Of all the backyard berries, blueberries are the most particular, but most would agree they’re worth the fuss. There are many different varieties of blueberries, but I have found that it’s best to consider height and harvest time. Depending on where you plant them in your landscape, you may prefer a low-growing variety, lowbush blueberries, or the varieties you typically encounter at your favorite u-pick farm, the highbush variety. Some people choose to plant one variety that produces ripe fruit early in the summer and another that produces in the fall, for an extended harvest.
The key is to plant at least two blueberry bushes for optimum pollination and fruit production. Blueberries can also be planted in containers. Whether you plant them in the ground or in a pot, it’s also wise to think about putting up netting to deter the birds — unless you are willing to share!
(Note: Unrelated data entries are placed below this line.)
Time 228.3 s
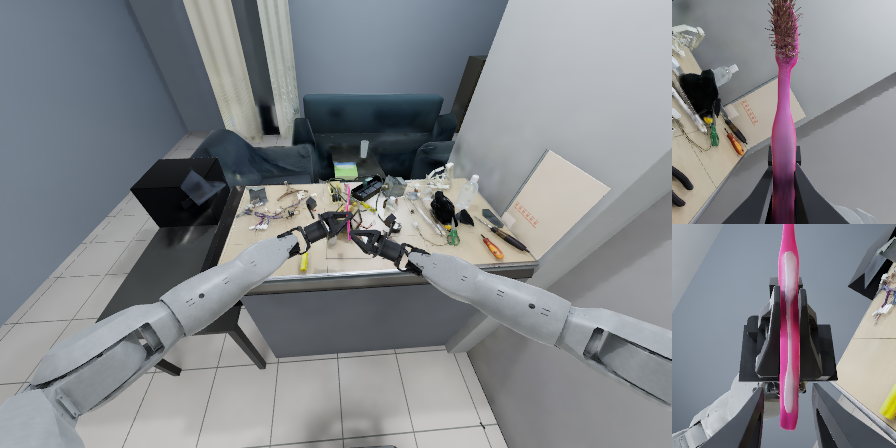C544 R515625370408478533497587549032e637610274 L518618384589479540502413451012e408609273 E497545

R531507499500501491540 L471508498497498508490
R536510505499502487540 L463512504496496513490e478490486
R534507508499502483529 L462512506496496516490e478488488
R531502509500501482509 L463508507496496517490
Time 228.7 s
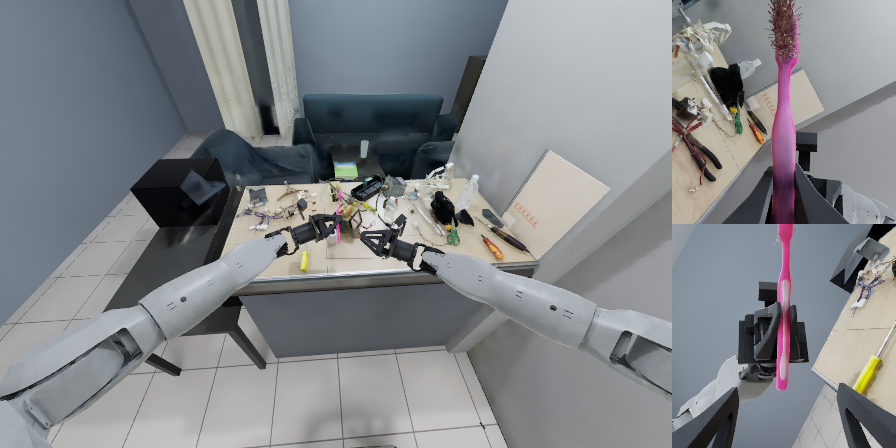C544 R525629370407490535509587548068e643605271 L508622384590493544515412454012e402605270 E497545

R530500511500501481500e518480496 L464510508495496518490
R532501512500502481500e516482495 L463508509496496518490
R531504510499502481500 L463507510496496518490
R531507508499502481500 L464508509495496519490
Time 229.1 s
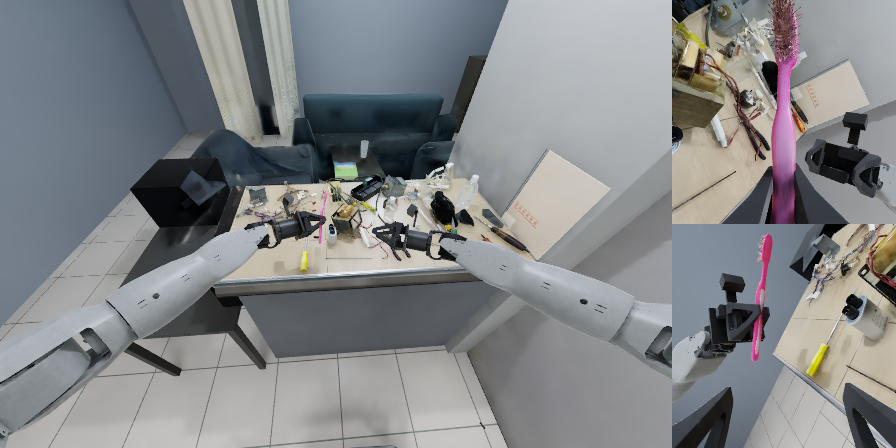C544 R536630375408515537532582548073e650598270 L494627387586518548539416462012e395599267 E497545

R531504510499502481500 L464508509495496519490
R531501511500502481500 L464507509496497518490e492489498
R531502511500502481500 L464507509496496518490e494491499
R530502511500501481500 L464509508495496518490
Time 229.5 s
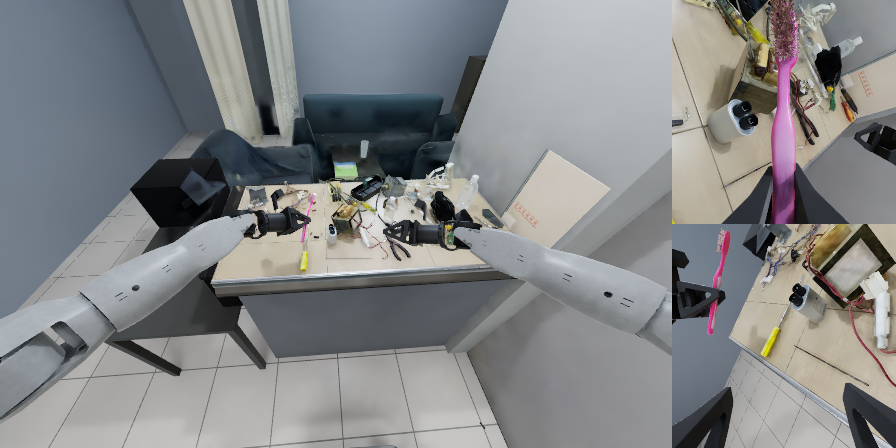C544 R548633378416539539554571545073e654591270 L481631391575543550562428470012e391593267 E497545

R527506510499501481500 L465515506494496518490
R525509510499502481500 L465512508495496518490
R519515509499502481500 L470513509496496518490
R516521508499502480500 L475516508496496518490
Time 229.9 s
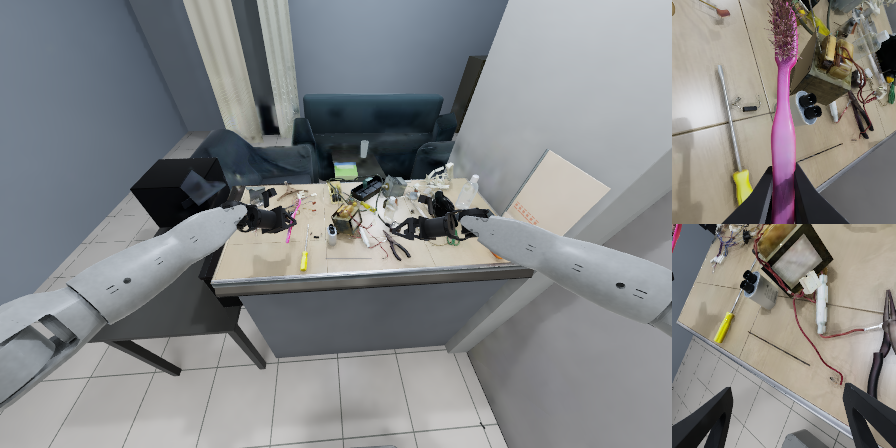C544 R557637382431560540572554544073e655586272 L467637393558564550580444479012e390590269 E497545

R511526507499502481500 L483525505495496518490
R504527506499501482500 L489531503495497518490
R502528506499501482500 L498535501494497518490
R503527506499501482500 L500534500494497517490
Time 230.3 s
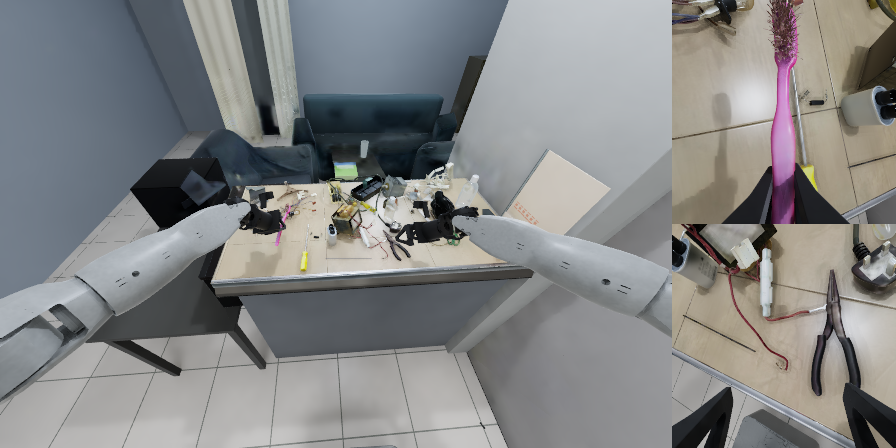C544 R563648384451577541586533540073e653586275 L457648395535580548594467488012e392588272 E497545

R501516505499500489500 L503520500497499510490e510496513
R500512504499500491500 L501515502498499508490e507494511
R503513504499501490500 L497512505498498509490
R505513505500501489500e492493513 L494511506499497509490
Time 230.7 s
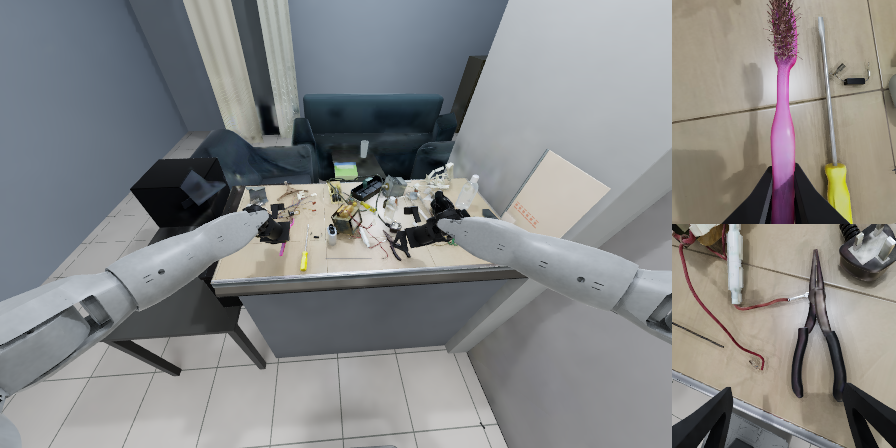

Blueberries are very particular when it comes to soil. Besides being well-draining, the soil should be high in organic matter and should be acidic (pH between 4.5 and 5.5). Soil with a pH that is too high (too alkaline) is the most common problem gardeners have when growing blueberries. When it comes to growing these berries, a soil test would be a good first step. Alternatively, if you just want to get them in the ground and see how it goes — which is something I’ve done many times — mix some peat moss, which is naturally acidic organic matter, into the hole when planting.
You can buy an abundance of plants without breaking the bank by catching early plant sales at local nurseries. Raintree Nursery, a nursery in Vancouver known for its fruit trees and shrubs, is a valuable online resource with an incredible selection of berries. Don’t be afraid to have them shipped — they are delivered healthy and happy, right to your doorstep!